WhatsApp Engineering

WhatsApp engineering practices to meet extreme scalability were:

1. Single Responsibility Principle

They put product focus only on the core feature - messaging.

And didn’t bother to build an advertising network or a social media platform.

WhatsApp Engineering; Single responsibility principle
Single Responsibility Principle

Also they eliminated feature creep at all costs.

Feature creep occurs when you add excessive features to a product. And make it difficult to use.

Besides they focused on the reliability of WhatsApp over everything else.

2. Technology Stack

They used Erlang to build the core functionalities of WhatsApp servers. Because it:

  • Provides high scalability with a tiny footprint

  • And supports hot-loading

Threads are a native feature of Erlang. But in Java or C++ threads belong to the operating system. So there is no need to save the entire CPU state in Erlang. And this makes context switching cheaper.

Hot loading makes it easier to deploy code changes without a server restart. Or traffic redirection. In simple words, Hot loading offers high availability.

3. Why Reinvent the Wheel?

Don’t reinvent the wheel - either use open source or buy a commercial solution.

WhatsApp Engineering; Do not reinvent the wheel
Don’t Reinvent the Wheel

Ejabberd is an open-source real-time messaging server written in Erlang.

And they built WhatsApp on top of ejabberd. Also they rewrote some of the ejabberd core components to meet their needs.

Besides WhatsApp leveraged third-party services such as Google Push to provide push notifications.

4. Cross-Cutting Concerns

They put huge emphasis on cross-cutting concerns to improve product quality.

Cross-cutting concerns are things that affect many parts of a product. And are hard to separate. For example, monitoring and alerting the health of the services.

WhatsApp engineering; Cross-cutting concerns
Cross-Cutting Concerns

And they improved the software development process with Continuous integration and Continuous delivery.

Continuous integration is the process of merging the code changes regularly into a central repository.

Continuous delivery is the process of code deployment to a testing or production environment.

5. Scalability

WhatsApp used diagonal scaling to keep the costs and operational complexity low.

Horizontal scaling is the process of increasing the number of machines in the resource pool.

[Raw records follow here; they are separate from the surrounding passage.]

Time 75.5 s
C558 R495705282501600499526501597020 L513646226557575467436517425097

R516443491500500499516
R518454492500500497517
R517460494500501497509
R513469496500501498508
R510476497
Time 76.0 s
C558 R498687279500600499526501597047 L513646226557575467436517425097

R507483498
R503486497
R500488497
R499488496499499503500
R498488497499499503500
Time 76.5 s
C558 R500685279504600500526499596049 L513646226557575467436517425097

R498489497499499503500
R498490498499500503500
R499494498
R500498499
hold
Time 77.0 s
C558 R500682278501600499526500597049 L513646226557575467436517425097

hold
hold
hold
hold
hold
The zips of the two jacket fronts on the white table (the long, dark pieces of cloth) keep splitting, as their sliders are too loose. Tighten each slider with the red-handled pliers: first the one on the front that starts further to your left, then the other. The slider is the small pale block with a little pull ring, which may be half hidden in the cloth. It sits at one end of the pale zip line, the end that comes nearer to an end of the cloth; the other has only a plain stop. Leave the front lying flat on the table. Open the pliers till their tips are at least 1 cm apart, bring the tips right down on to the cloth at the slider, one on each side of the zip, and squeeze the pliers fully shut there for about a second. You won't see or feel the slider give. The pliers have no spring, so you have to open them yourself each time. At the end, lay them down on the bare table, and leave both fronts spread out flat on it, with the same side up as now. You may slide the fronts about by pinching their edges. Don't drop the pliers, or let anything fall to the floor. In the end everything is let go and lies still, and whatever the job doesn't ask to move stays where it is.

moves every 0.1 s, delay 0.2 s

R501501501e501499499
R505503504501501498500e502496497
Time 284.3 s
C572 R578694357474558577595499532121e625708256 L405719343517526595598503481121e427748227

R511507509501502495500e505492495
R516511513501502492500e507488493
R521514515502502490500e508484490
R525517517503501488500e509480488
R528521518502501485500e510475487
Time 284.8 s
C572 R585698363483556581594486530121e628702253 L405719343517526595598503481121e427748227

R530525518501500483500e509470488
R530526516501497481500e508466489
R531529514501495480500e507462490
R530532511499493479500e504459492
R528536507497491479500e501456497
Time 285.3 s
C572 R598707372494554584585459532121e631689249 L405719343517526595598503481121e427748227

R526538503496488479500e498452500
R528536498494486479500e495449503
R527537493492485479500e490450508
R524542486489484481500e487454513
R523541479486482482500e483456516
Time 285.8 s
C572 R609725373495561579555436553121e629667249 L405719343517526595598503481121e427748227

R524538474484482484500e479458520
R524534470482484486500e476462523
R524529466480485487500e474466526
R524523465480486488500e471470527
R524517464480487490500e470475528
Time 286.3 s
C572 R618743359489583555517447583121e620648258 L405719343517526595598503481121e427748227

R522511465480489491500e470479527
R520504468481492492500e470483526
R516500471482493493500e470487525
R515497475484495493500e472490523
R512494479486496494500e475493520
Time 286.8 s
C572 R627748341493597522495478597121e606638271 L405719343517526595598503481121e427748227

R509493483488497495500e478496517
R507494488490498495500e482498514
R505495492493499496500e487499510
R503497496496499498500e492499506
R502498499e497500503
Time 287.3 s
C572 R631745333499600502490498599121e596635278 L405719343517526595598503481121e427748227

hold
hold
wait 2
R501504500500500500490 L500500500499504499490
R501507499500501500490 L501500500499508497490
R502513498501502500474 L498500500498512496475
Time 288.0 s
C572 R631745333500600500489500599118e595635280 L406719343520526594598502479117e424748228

Vertical scaling is the process of increasing the capacity of an existing machine, such as the CPU or memory.

And diagonal scaling is a hybrid of horizontal and vertical scaling. The computing resources get added both vertically and horizontally.

WhatsApp engineering; Scalability
Scalability

They ran WhatsApp servers on the FreeBSD operating system. Because they had previous experience with FreeBSD while working at Yahoo. Besides FreeBSD offered a reliable network stack.

Also they fine-tuned FreeBSD to accommodate 2 million+ connections per server. And modified kernel parameters such as files and sockets.

They overprovisioned servers to handle sudden traffic spikes and keep headroom for failures. For example, failures such as network partitions or hardware faults.

6. Flywheel Effect

They measured the metrics such as CPU, context switches, and system calls. Then identified and eliminated the bottlenecks. And they did this at regular intervals.

WhatsApp Engineering; Continuous feedback cycle
Continuous Feedback Cycle

The continuous feedback cycle tremendously improved the performance of WhatsApp.

7. Quality

They used load testing to identify single points of failure.

Load testing is the process of measuring the performance of the system under the anticipated load.

WhatsApp Engineering; Load testing
Load Testing

And they used artificial production traffic and DNS configuration changes for load testing.

8. Small Team Size

The communication paths between engineers increase quadratically as the team size grows. This is a recipe for degraded productivity.

WhatsApp Engineering; Communication paths between engineers
Communication Paths Between Engineers

So they kept the team size small - 32 engineers.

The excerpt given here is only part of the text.